Briefly summarize the experimental design for deciding whether a proposed treatment should go on for further study. Note where independence came into play. If you were more conservative and reject the treatment only if the probability that it is 30% effective is less than .05 what does the math tell you about whether you would more than 14 patients or fewer than 14 patients?
The experimental design for deciding whether a proposed treatment should go on for further study typically follows a randomized controlled trial (RCT) approach. Here is a summary of the experimental design:
1. Study Sample: A sample of patients with a particular condition or disease is selected randomly or through a specific recruitment process. It is important that the sample is representative of the target population.
2. Random Assignment: The selected patients are randomly assigned into two groups: the treatment group and the control group. Random assignment ensures that each patient has an equal chance of being assigned to either group, which helps to control for any potential confounding variables.
3. Treatment Administration: The treatment group receives the proposed treatment, while the control group receives either a placebo or an alternative treatment (standard care).
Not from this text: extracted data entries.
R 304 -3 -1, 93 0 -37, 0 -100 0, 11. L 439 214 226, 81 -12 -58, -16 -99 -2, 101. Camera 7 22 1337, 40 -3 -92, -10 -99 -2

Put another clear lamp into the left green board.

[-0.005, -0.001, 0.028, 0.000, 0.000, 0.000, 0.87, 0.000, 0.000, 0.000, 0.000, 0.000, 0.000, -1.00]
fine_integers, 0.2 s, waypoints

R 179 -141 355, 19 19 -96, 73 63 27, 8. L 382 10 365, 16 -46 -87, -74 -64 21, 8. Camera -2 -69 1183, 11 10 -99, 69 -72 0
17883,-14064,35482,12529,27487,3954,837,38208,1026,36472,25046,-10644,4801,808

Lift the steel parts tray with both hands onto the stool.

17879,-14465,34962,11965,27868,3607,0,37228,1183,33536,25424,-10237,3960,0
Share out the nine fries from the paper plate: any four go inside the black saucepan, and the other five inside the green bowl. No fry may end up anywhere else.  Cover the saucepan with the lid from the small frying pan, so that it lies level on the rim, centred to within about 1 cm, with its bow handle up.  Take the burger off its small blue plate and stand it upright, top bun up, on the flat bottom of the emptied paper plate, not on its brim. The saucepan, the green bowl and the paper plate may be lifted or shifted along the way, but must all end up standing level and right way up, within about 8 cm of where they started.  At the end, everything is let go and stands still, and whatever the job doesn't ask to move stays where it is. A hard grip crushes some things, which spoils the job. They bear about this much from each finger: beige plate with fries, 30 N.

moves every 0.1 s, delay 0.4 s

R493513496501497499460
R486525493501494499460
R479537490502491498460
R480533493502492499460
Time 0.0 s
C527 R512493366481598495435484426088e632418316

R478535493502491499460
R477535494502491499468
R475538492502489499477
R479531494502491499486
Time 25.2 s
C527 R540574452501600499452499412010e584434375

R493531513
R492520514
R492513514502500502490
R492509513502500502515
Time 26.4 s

The treatment administration should be double-blinded, meaning both the patients and the researchers are unaware of who is receiving the treatment and who is not, to minimize bias.
4. Outcome Measurement: The effectiveness of the treatment is measured by comparing the outcomes between the treatment and control groups. The outcome measures might include specific health indicators, symptom improvement, or overall survival rates.
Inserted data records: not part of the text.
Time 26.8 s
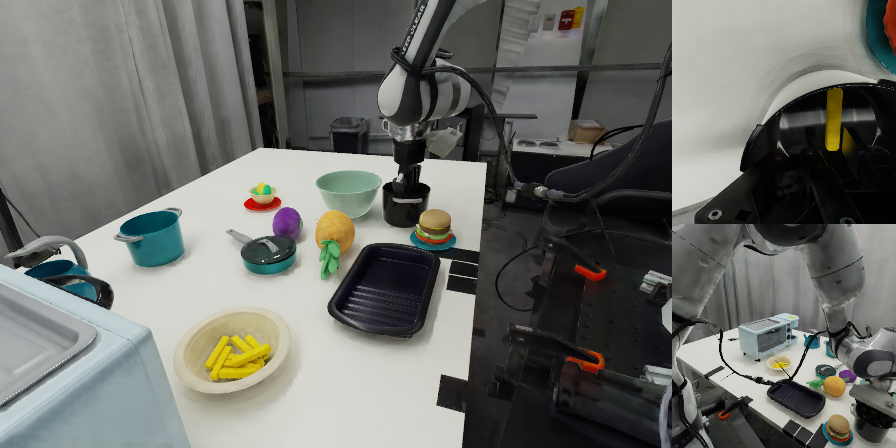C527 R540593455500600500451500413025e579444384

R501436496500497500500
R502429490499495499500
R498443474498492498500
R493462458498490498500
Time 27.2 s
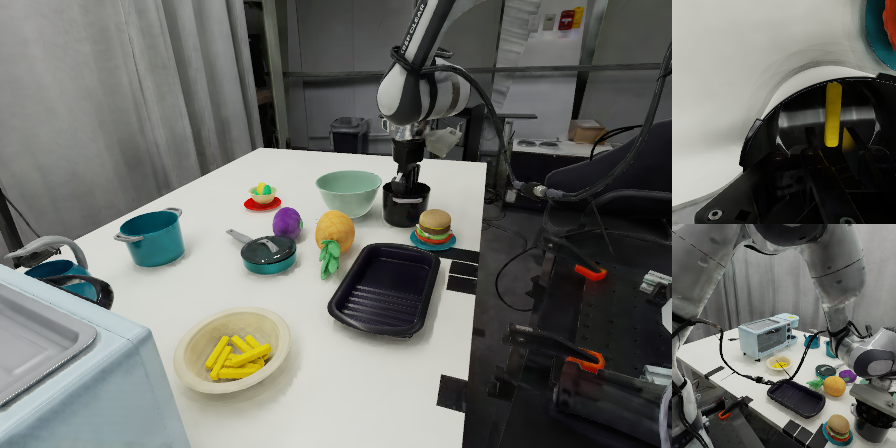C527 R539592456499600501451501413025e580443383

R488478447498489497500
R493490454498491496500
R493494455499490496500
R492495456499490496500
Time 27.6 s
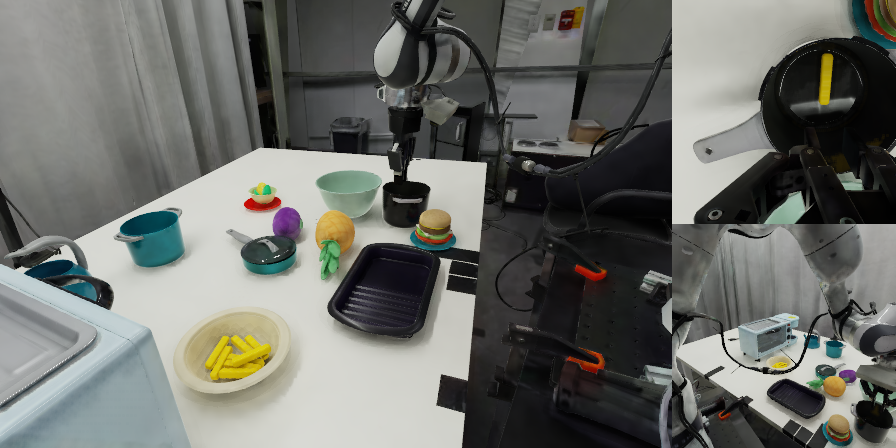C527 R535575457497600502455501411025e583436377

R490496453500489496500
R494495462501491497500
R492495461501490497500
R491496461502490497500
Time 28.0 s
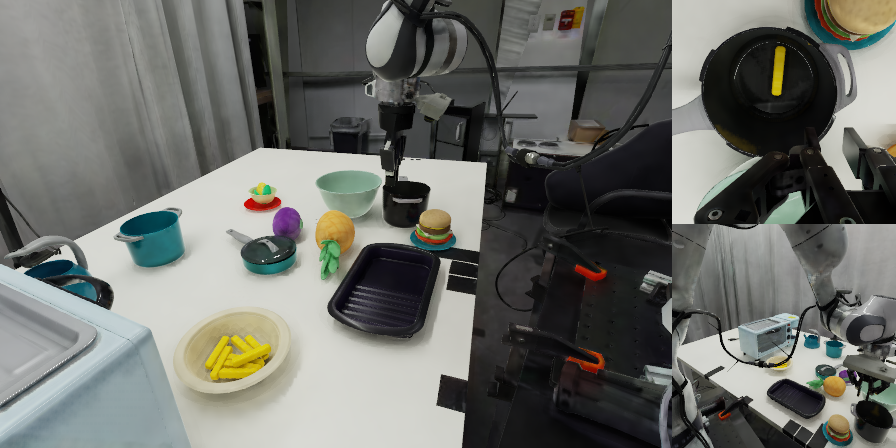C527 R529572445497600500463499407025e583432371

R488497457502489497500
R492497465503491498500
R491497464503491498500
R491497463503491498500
5. Statistical Analysis: Statistical analysis is conducted to determine if the treatment has a significant effect. Independence plays a crucial role in the analysis, particularly in hypothesis testing. Independence assumes that the outcomes of each patient in the sample are not influenced by the outcomes of others in the same study.
Now, let's address the second part of your question. Assuming you are more conservative and want to reject the treatment only if the probability that it is 30% effective is less than 0.05 (or 5%), we can use statistical calculations.
To determine the number of patients required in the study, we need to conduct a power analysis. The power analysis is used to estimate the sample size needed to detect a certain effect size with a desired level of statistical power.
Suppose you want to detect an effect size of 0.3 (30% effectiveness) with a power of 0.95 (95%) and a significance level of 0.05 (5%). You can use statistical software or power analysis calculators to estimate the sample size needed, which will provide the number of patients required.
However, based on your question, we need to consider the reverse scenario. If you want more than 14 patients or fewer than 14 patients, we need to interpret this from a different perspective.
If the sample size is less than 14, it means there is insufficient statistical power to adequately detect a significant effect or confidently reject the null hypothesis. This could result in a higher probability of committing a Type II error (false negative) and potentially missing a genuinely effective treatment.
On the other hand, if the sample size is more than 14, it suggests a larger sample, which can provide greater statistical power to detect a significant effect and reduce the likelihood of making a Type II error. Therefore, having more than 14 patients would be preferable for obtaining more reliable conclusions.
In summary, the experimental design involves random assignment of patients into treatment and control groups, administering the proposed treatment, and measuring outcomes to assess effectiveness. Independence is necessary in statistical analysis. If your threshold for treatment effectiveness is 30%, having more than 14 patients is recommended for obtaining reliable results.